BEIJING (Reuters) - Growth in China’s services sector slowed sharply in July to its lowest level in nearly nine years, a private sector survey showed on Tuesday, indicating a recovery in the broader economy is still fragile and may need further government support.
Weakness was also seen in China’s official services report at the weekend, which showed activity slipped to a six-month low. Both surveys contrast with other data in recent weeks which showed the economy was regaining momentum thanks to a spate of government stimulus measures.
The weaker readings in services, which account for about 45 percent of gross domestic product (GDP), raise the question of whether Beijing needs to do more to support growth, particularly in the rapidly cooling property sector.
The services purchasing managers’ index(PMI) compiled by HSBC/Markit fell to 50.0 in July from a 15-month high of 53.1 in June, the lowest reading since November 2005 when the data collection began.
The survey indicated a stagnation of service activity last month, as a reading above 50 in PMI surveys indicates an expansion in activity while one below the threshold points to a contraction.
In a sign that economic uncertainty has made companies more reluctant to spend, a sub-index measuring new business growth hit a 68-month low of 50.3 in July.
Stock markets in Hong Kong and Shanghai turned negative after the survey was released, while most other Asian markets extended modest early losses.
The unexpected weakness in services comes after two separate PMI surveys last week showed China’s factory sector posted its strongest growth in at least 1-1/2 years in July, adding to hopes that the economy was building up steam again after a weak start to the year.
“The weakness in the headline number likely reflects the impact of the ongoing property slowdown in many cities as property related activity, such as agencies and residential services, see less business,” said HSBC’s China Chief economist Qu Hongbin.
“Today’s data points to the need of continued policy support to offset the drag from the property correction and consolidate the economic recovery,” Qu said.
A similar survey by China’s National Bureau of Statistics found non-manufacturing activity slowed to 54.2 in July from 55 in June.

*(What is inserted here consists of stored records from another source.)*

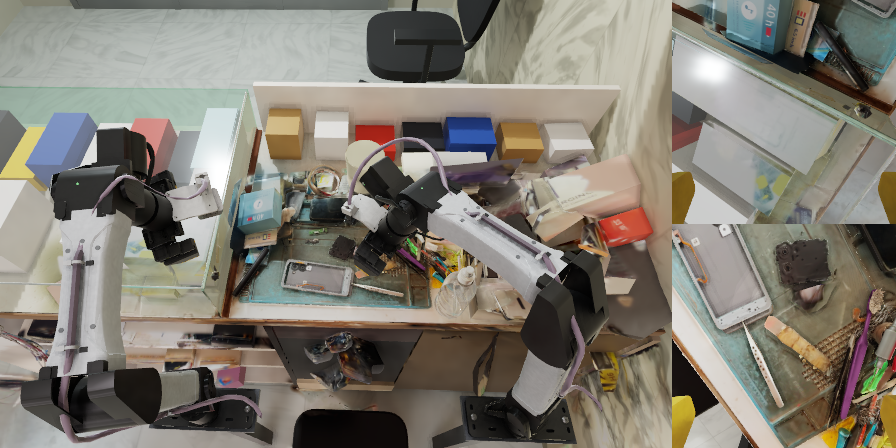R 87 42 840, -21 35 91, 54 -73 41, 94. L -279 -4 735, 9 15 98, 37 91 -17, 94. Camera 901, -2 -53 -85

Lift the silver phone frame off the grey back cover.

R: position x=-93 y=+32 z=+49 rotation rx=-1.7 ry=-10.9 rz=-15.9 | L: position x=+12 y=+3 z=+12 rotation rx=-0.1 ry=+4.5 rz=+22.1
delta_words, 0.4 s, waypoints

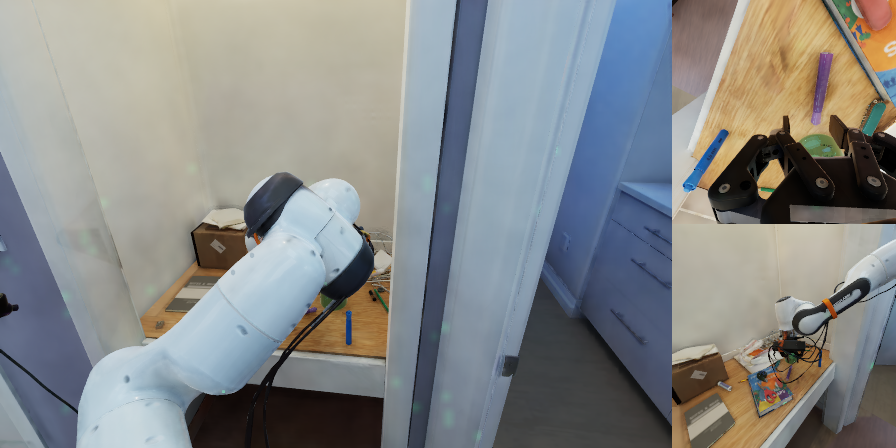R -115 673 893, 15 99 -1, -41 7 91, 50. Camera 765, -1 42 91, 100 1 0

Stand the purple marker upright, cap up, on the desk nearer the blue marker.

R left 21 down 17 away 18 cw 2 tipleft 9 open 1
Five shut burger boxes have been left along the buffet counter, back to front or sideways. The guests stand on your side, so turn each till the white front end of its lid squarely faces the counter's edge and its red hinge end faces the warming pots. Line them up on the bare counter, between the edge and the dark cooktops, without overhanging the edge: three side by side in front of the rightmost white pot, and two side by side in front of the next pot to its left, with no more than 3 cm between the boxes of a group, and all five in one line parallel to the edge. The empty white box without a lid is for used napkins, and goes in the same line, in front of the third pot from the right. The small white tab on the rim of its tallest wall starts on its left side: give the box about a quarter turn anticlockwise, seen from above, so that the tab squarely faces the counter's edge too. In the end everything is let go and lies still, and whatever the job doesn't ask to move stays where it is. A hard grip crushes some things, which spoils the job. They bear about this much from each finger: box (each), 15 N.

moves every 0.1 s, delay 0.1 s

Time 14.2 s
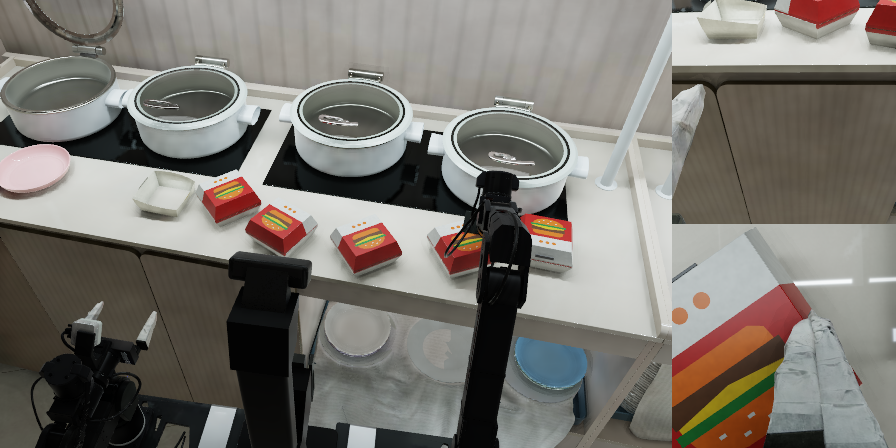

The official PMI is weighted more towards large state-owned firms.
China’s once-heated housing market has slowed this year as sales and prices turned south in their biggest pull-back in two years, driven in part by the cooling economy and by the national government’s nearly five-year-long campaign to keep price rises in check.
But the extent and breadth of the downturn have surprised analysts, with many worrying that it is now the biggest threat to China’s economy this year.
At least 23 regional governments, which earn a large chunk of their revenues by selling state land, have openly or quietly relaxed home purchase restrictions this year, according to data from CRIC, a unit of real estate services firm E-House China. State-controlled banks have also revved up lending to the sector.
The property slowdown may last for at least a year, though a market collapse is seen as unlikely, according to a Reuters analysts poll last week.
Yet despite of the weakness in the services PMI, some measures suggested companies remained confident.
Firms surveyed indicated they increased their staff numbers moderately in the past month to meet planned company expansions, HSBC/Markit said. Still, optimism over the 12-month business outlook weakened from June.
Since April, China has steadily loosened policy by reducing the amount of cash that some banks have to hold as reserves, instructing regional governments to quicken their spending, and hastening the construction of railways and public housing.